Abstract:Learning speaker-specific features is vital in many applications like speaker recognition, diarization and speech recognition. This paper provides a novel approach, we term Neural Predictive Coding (NPC), to learn speaker-specific characteristics in a completely unsupervised manner from large amounts of unlabeled training data that even contain multi-speaker audio streams. The NPC framework exploits the proposed short-term active-speaker stationarity hypothesis which assumes two temporally-close short speech segments belong to the same speaker, and thus a common representation that can encode the commonalities of both the segments, should capture the vocal characteristics of that speaker.
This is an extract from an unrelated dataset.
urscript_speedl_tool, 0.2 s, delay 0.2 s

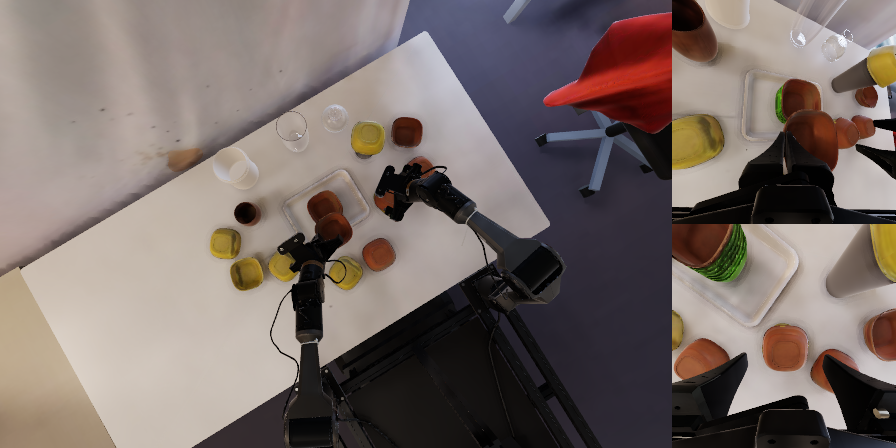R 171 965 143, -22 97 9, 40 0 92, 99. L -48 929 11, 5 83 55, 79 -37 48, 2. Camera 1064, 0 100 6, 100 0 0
We train a convolutional deep siamese network to produce "speaker embeddings" by optimizing a loss function that increases between-speaker variability and decreases within-speaker variability. The trained NPC model can produce these embeddings by projecting any test audio stream into a high dimensional manifold where speech frames of the same speaker come closer than they do in the raw feature space. Results in the frame-level speaker classification experiment along with the visualization of the embeddings manifest the distinctive ability of the NPC model to learn short-term speaker-specific features as compared to raw MFCC features and i-vectors. The utterance-level speaker classification experiments show that concatenating simple statistics of the short-term NPC embeddings over the whole utterance with the utterance-level i-vectors can give useful complimentary information to the i-vectors and boost the classification accuracy. The results also show the efficacy of this technique to learn those characteristics from large amounts of unlabeled training set which has no prior information about the environment of the test set.